Bernard Mathon

J'avais entendu parler de Bernard Mathon dans les années 70. Il publiait alors des nouvelles dans le magazine Fiction ainsi que dans certaines anthologies (voir Bibliographie, page suivante). Des textes choc, satiriques, souvent dickiens. Et puis plus rien... Avait-il cessé d'écrire ? C'est seulement l'an dernier que son nom est réapparu : un polar SF au titre énigmatique (OTMPH) était prévu au Fleuve Noir sous sa signature. Il faut dire que j'en ai attendu la parution avec impatience. Rien ! Ce roman n'est pas paru, changement de directeur de collection oblige. Mais vous savez quoi ? J'ai tout de même fini par le lire, ce p... de bon roman qui contient des phrases entières en... créole ! C'est Bernard Mathon lui-même qui m'a contacté (quand un dickien rencontre un autre dickien sur Internet...). Figurez-vous qu'il a vécu en Guadeloupe entre 76 et 80 et qu'il est marié avec une fille d'ici. Il parle créole couramment, et « ne pense pas qu'il existe un autre roman de SF spéculative qui mêle, dans son déroulement, autant les Antilles et plus particulièrement les Guadeloupéens que OTMPH. »
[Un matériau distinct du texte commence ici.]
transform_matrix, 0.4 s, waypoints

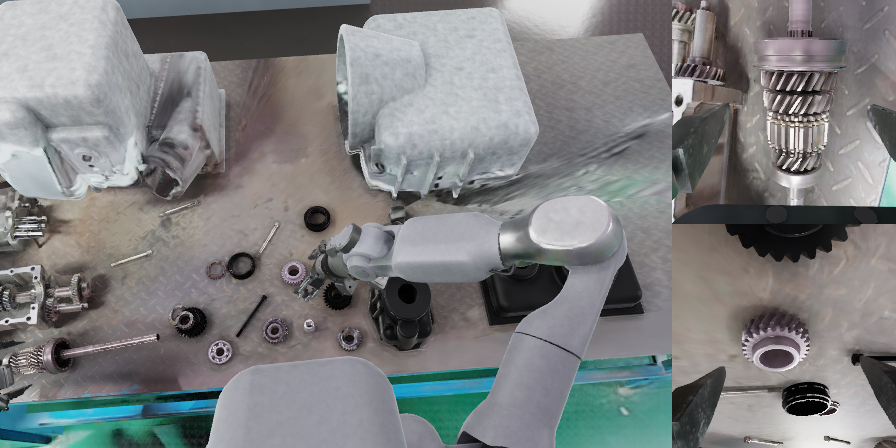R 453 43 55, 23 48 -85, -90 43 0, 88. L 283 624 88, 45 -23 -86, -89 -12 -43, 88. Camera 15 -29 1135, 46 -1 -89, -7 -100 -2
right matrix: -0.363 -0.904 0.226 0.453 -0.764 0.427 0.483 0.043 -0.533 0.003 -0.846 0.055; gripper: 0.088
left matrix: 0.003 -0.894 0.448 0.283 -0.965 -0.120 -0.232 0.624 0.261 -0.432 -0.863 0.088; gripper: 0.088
Depuis mars 96, il est installé en Guyane définitivement et travaille comme monteur video à RFO Guyane. Rigolo, non ?

J-P Planque

 Plus tard...
Rendez-vous était pris pour les fêtes de Noël 2000. J'allais ( enfin ! ) rencontrer Bernard en Guyane, voir sa maison, son bureau, son piano et sa nouvelle compagne. Le temps passe... Mon ordinateur tombe en panne, le sien aussi. Voici les premiers jours de décembre. Le 14, j'apprends la mort de Bernard Mathon. De retour de la base de Kourou où il réalisait un reportage, il s'est tué en voiture le 22 novembre 2000. Là, c'était nettement moins rigolo.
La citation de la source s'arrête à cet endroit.